- Born: 17 July 1938
- Died: 30 October 2020 (aged 82)
- Occupation: science journalist
- Employers: New Scientist; American Society for Microbiology;

= Bernard Dixon =

British science journalist (1938–2020)

Dr Bernard Dixon (17 July 1938 – 30 October 2020) was a British science journalist, who was editor of New Scientist from 1969 to 1979.
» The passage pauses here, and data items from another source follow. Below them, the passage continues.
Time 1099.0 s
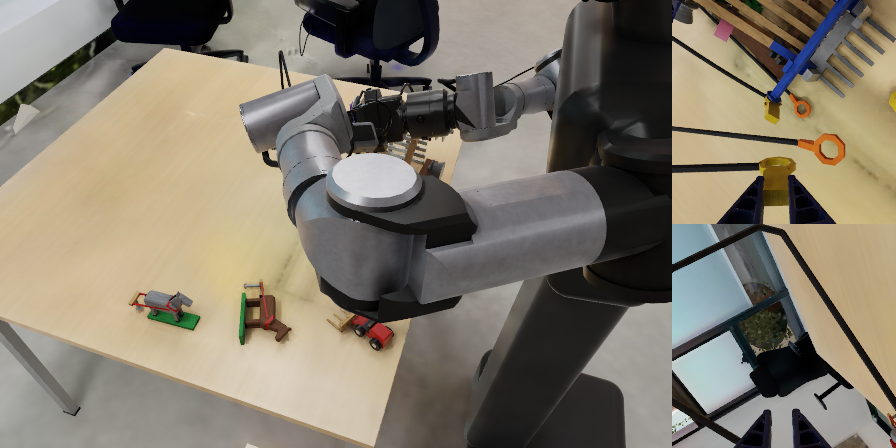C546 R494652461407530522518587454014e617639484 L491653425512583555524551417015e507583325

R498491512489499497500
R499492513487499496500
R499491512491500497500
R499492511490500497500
==Early life and education==
Dixon was born on 17 July 1938 in Darlington, County Durham. His parents were Grace (née Peirson) and Ronald Dixon. His father worked in an electrical shop. He attended the Queen Elizabeth Grammar School, Darlington, and then studied biology at King's College, Newcastle upon Tyne, later Newcastle University. He gained a PhD in microbiology and briefly worked as a researcher.

==Career==
His first editorial post was on World Medicine, a magazine aimed at GPs. He joined the New Scientist in 1968, and served as its editor from 1969 to 1979. Under his editorship, the magazine reported on science and technology developments for a non-specialist reader, and Dixon expanded its focus to cover environmental issues as well as UK science policy. In 1969, he commissioned a Westminster Diary column from the MP Tam Dalyell, which was published for 36 years. Another long-running feature commissioned by Dixon was the Grimbledon Down cartoon strip from Bill Tidy, which lampooned the secret government research institute Porton Down. New Scientists circulation increased nearly twofold during this period.

Dixon subsequently worked as a freelance science editor and writer. He was European Editor for the American Society for Microbiology from 1997. He wrote columns for Current Biology from 2000 and for Lancet Infectious Diseases from 2001.
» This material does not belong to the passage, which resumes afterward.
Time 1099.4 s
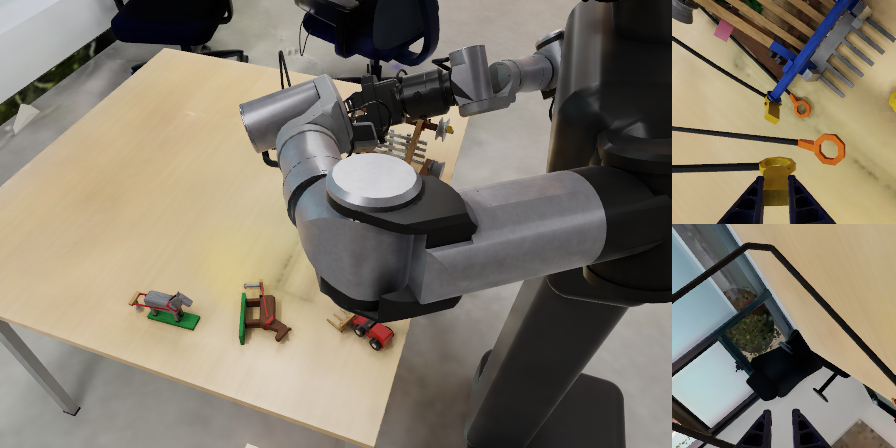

He was a member of the European Federation of Biotechnology's Task Group on Public Perceptions of Biotechnology. He served on committees for bodies such as the British Association for the Advancement of Science, the Council for Science and Society and the Committee for the Scientific Investigation of Claims of the Paranormal. In 1974, with his colleague Joseph Hanlon, he investigated Uri Gellar, showing that his ability to bend metal objects was not paranormal. Dixon campaigned on issues such as the risk of antibiotic resistance from use of the drugs in cattle to promote growth.

He wrote several books, including What Is Science For? (1973) and Beyond the Magic Bullet (1978). He was the general editor of an anthology From Creation to Chaos: Classic Writings in Science (1989).

==Personal life==
Dixon was married to Margaret Charlton (1963–88); the couple had three children. The marriage ended in divorce. His partner subsequently was Kath Adams, a secretary at the New Scientist; she died in 2019.

Dixon died on 30 October 2020. A tribute by his successor at New Scientist, Michael Kenward, appeared in the issue dated 5 December 2020.

==Awards and honours==
Dixon received the Institute of Biology's Charter Award for services to biology; and the Biochemical Society Award (shared with Steven Rose) "for scientific communication in the public domain" in 2002. The University of Edinburgh awarded him an honorary DSc in 1996 "for contributions to public debate on scientific issues."

He was made an Officer of the Order of the British Empire (OBE) in the 2000 Birthday Honours for services to science journalism.

He gave the 2003 Erasmus Darwin Memorial Lecture, entitled "Why Modify Genes?"